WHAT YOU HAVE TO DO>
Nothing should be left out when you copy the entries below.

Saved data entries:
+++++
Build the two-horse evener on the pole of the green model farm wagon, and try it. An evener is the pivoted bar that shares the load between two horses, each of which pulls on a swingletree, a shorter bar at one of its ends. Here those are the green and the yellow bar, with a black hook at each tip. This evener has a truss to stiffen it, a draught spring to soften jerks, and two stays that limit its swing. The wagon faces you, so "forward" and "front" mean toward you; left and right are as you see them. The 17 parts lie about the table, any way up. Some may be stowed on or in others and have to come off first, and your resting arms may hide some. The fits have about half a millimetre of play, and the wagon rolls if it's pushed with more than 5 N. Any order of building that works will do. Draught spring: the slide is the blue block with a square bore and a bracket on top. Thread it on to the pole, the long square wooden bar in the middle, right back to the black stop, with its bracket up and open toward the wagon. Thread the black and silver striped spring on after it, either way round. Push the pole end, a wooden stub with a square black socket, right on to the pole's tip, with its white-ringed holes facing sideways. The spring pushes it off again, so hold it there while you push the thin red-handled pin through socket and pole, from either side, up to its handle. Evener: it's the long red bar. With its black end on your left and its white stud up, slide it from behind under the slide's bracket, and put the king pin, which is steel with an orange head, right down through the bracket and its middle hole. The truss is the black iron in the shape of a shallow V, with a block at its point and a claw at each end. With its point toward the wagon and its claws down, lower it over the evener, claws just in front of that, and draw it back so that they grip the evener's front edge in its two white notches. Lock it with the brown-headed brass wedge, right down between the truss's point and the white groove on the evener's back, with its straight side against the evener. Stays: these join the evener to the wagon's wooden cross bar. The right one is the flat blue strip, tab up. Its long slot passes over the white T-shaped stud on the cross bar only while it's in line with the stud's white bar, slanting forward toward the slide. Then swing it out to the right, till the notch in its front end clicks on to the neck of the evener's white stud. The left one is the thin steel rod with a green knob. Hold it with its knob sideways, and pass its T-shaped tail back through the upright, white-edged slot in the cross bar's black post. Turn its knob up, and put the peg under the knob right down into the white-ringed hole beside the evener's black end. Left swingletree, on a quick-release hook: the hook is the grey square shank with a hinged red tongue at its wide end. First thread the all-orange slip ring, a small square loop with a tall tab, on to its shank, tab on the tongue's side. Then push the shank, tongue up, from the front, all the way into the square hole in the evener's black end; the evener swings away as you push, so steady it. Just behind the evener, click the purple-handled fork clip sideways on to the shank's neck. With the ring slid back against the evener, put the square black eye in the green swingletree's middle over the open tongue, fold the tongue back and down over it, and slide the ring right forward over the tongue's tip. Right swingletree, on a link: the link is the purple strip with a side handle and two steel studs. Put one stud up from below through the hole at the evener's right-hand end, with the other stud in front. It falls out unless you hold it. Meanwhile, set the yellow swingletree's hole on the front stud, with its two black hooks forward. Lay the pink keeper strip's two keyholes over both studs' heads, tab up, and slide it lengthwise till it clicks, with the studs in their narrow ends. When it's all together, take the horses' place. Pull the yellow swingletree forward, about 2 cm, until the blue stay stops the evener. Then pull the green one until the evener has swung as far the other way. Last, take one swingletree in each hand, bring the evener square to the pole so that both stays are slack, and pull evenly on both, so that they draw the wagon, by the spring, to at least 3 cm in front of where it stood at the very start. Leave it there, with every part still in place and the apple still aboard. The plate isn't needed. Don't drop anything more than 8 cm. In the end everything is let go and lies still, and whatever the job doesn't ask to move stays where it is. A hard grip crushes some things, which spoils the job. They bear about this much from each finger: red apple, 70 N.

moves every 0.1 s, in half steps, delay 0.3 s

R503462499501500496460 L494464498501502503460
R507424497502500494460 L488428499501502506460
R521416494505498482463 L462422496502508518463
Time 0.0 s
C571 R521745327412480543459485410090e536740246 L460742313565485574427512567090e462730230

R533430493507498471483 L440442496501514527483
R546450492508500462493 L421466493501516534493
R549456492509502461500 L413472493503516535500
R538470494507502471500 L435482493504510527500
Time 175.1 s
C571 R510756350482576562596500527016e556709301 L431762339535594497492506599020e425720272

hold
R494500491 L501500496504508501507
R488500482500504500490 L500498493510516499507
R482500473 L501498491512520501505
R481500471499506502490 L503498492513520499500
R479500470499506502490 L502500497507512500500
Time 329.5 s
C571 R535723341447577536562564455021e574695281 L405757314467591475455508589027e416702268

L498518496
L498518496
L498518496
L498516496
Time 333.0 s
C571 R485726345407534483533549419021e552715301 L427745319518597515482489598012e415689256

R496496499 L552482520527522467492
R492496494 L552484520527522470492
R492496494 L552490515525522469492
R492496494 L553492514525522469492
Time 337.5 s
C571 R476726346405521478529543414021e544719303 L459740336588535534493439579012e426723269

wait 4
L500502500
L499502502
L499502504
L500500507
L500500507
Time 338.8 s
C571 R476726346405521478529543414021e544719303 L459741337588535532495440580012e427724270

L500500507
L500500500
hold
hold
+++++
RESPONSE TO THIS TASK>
Build the two-horse evener on the pole of the green model farm wagon, and try it. An evener is the pivoted bar that shares the load between two horses, each of which pulls on a swingletree, a shorter bar at one of its ends. Here those are the green and the yellow bar, with a black hook at each tip. This evener has a truss to stiffen it, a draught spring to soften jerks, and two stays that limit its swing. The wagon faces you, so "forward" and "front" mean toward you; left and right are as you see them. The 17 parts lie about the table, any way up. Some may be stowed on or in others and have to come off first, and your resting arms may hide some. The fits have about half a millimetre of play, and the wagon rolls if it's pushed with more than 5 N. Any order of building that works will do. Draught spring: the slide is the blue block with a square bore and a bracket on top. Thread it on to the pole, the long square wooden bar in the middle, right back to the black stop, with its bracket up and open toward the wagon. Thread the black and silver striped spring on after it, either way round. Push the pole end, a wooden stub with a square black socket, right on to the pole's tip, with its white-ringed holes facing sideways. The spring pushes it off again, so hold it there while you push the thin red-handled pin through socket and pole, from either side, up to its handle. Evener: it's the long red bar. With its black end on your left and its white stud up, slide it from behind under the slide's bracket, and put the king pin, which is steel with an orange head, right down through the bracket and its middle hole. The truss is the black iron in the shape of a shallow V, with a block at its point and a claw at each end. With its point toward the wagon and its claws down, lower it over the evener, claws just in front of that, and draw it back so that they grip the evener's front edge in its two white notches. Lock it with the brown-headed brass wedge, right down between the truss's point and the white groove on the evener's back, with its straight side against the evener. Stays: these join the evener to the wagon's wooden cross bar. The right one is the flat blue strip, tab up. Its long slot passes over the white T-shaped stud on the cross bar only while it's in line with the stud's white bar, slanting forward toward the slide. Then swing it out to the right, till the notch in its front end clicks on to the neck of the evener's white stud. The left one is the thin steel rod with a green knob. Hold it with its knob sideways, and pass its T-shaped tail back through the upright, white-edged slot in the cross bar's black post. Turn its knob up, and put the peg under the knob right down into the white-ringed hole beside the evener's black end. Left swingletree, on a quick-release hook: the hook is the grey square shank with a hinged red tongue at its wide end. First thread the all-orange slip ring, a small square loop with a tall tab, on to its shank, tab on the tongue's side. Then push the shank, tongue up, from the front, all the way into the square hole in the evener's black end; the evener swings away as you push, so steady it. Just behind the evener, click the purple-handled fork clip sideways on to the shank's neck. With the ring slid back against the evener, put the square black eye in the green swingletree's middle over the open tongue, fold the tongue back and down over it, and slide the ring right forward over the tongue's tip. Right swingletree, on a link: the link is the purple strip with a side handle and two steel studs. Put one stud up from below through the hole at the evener's right-hand end, with the other stud in front. It falls out unless you hold it. Meanwhile, set the yellow swingletree's hole on the front stud, with its two black hooks forward. Lay the pink keeper strip's two keyholes over both studs' heads, tab up, and slide it lengthwise till it clicks, with the studs in their narrow ends. When it's all together, take the horses' place. Pull the yellow swingletree forward, about 2 cm, until the blue stay stops the evener. Then pull the green one until the evener has swung as far the other way. Last, take one swingletree in each hand, bring the evener square to the pole so that both stays are slack, and pull evenly on both, so that they draw the wagon, by the spring, to at least 3 cm in front of where it stood at the very start. Leave it there, with every part still in place and the apple still aboard. The plate isn't needed. Don't drop anything more than 8 cm. In the end everything is let go and lies still, and whatever the job doesn't ask to move stays where it is. A hard grip crushes some things, which spoils the job. They bear about this much from each finger: red apple, 70 N.

moves every 0.1 s, in half steps, delay 0.3 s

R503462499501500496460 L494464498501502503460
R507424497502500494460 L488428499501502506460
R521416494505498482463 L462422496502508518463
Time 0.0 s
C571 R521745327412480543459485410090e536740246 L460742313565485574427512567090e462730230

R533430493507498471483 L440442496501514527483
R546450492508500462493 L421466493501516534493
R549456492509502461500 L413472493503516535500
R538470494507502471500 L435482493504510527500
Time 175.1 s
C571 R510756350482576562596500527016e556709301 L431762339535594497492506599020e425720272

hold
R494500491 L501500496504508501507
R488500482500504500490 L500498493510516499507
R482500473 L501498491512520501505
R481500471499506502490 L503498492513520499500
R479500470499506502490 L502500497507512500500
Time 329.5 s
C571 R535723341447577536562564455021e574695281 L405757314467591475455508589027e416702268

L498518496
L498518496
L498518496
L498516496
Time 333.0 s
C571 R485726345407534483533549419021e552715301 L427745319518597515482489598012e415689256

R496496499 L552482520527522467492
R492496494 L552484520527522470492
R492496494 L552490515525522469492
R492496494 L553492514525522469492
Time 337.5 s
C571 R476726346405521478529543414021e544719303 L459740336588535534493439579012e426723269

wait 4
L500502500
L499502502
L499502504
L500500507
L500500507
Time 338.8 s
C571 R476726346405521478529543414021e544719303 L459741337588535532495440580012e427724270

L500500507
L500500500
hold
hold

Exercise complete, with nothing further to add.